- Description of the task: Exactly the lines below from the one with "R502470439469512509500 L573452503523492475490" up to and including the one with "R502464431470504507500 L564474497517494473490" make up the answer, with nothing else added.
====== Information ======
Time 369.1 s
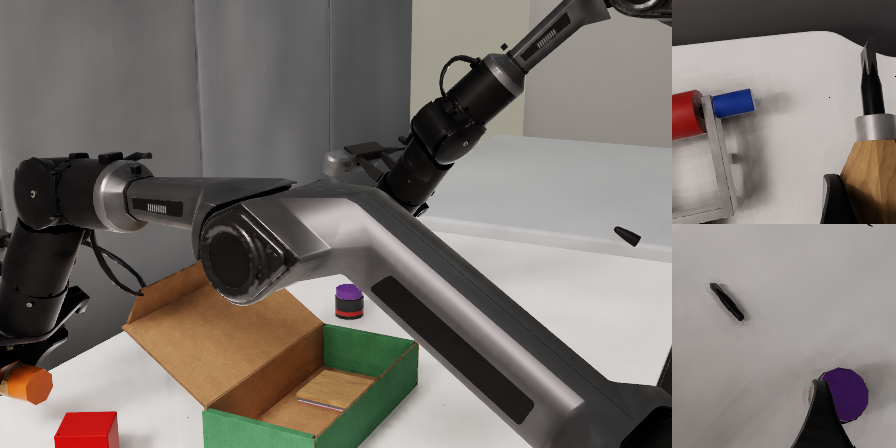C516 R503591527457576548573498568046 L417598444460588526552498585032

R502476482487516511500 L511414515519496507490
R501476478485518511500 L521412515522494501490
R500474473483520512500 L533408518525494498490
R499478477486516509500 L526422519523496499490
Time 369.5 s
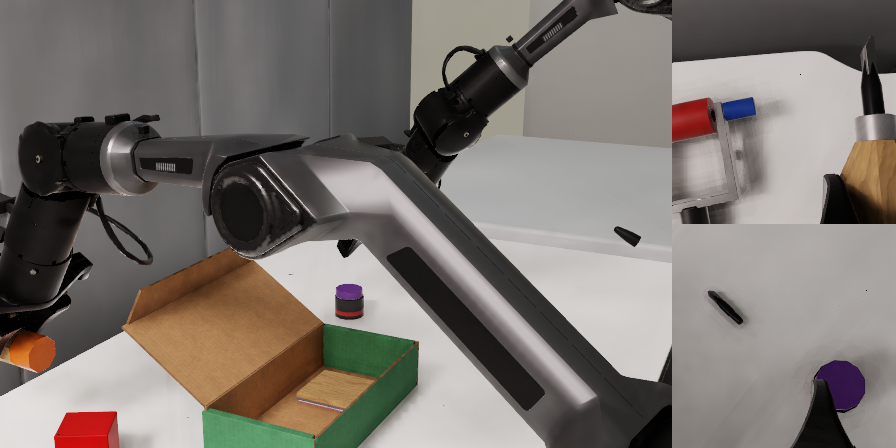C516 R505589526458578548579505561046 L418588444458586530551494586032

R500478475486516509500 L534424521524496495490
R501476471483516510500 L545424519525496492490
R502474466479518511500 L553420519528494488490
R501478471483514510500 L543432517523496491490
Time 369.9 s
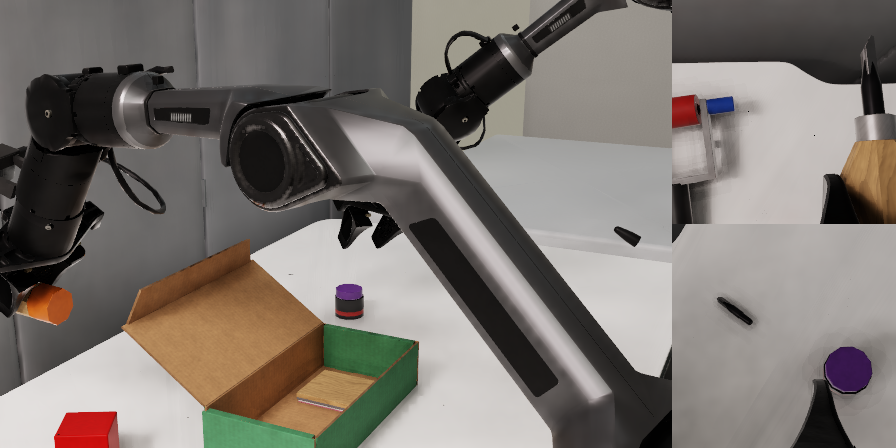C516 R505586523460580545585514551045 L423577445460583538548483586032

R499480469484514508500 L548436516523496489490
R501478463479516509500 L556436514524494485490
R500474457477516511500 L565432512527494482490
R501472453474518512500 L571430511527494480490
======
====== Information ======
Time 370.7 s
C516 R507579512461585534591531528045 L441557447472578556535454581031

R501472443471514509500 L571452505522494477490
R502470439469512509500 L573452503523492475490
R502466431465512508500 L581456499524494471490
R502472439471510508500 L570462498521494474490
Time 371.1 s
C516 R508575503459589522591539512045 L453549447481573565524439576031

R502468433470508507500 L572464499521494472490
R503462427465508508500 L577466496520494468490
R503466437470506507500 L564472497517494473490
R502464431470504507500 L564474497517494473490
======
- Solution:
R502470439469512509500 L573452503523492475490
R502466431465512508500 L581456499524494471490
R502472439471510508500 L570462498521494474490
Time 371.1 s
C516 R508575503459589522591539512045 L453549447481573565524439576031

R502468433470508507500 L572464499521494472490
R503462427465508508500 L577466496520494468490
R503466437470506507500 L564472497517494473490
R502464431470504507500 L564474497517494473490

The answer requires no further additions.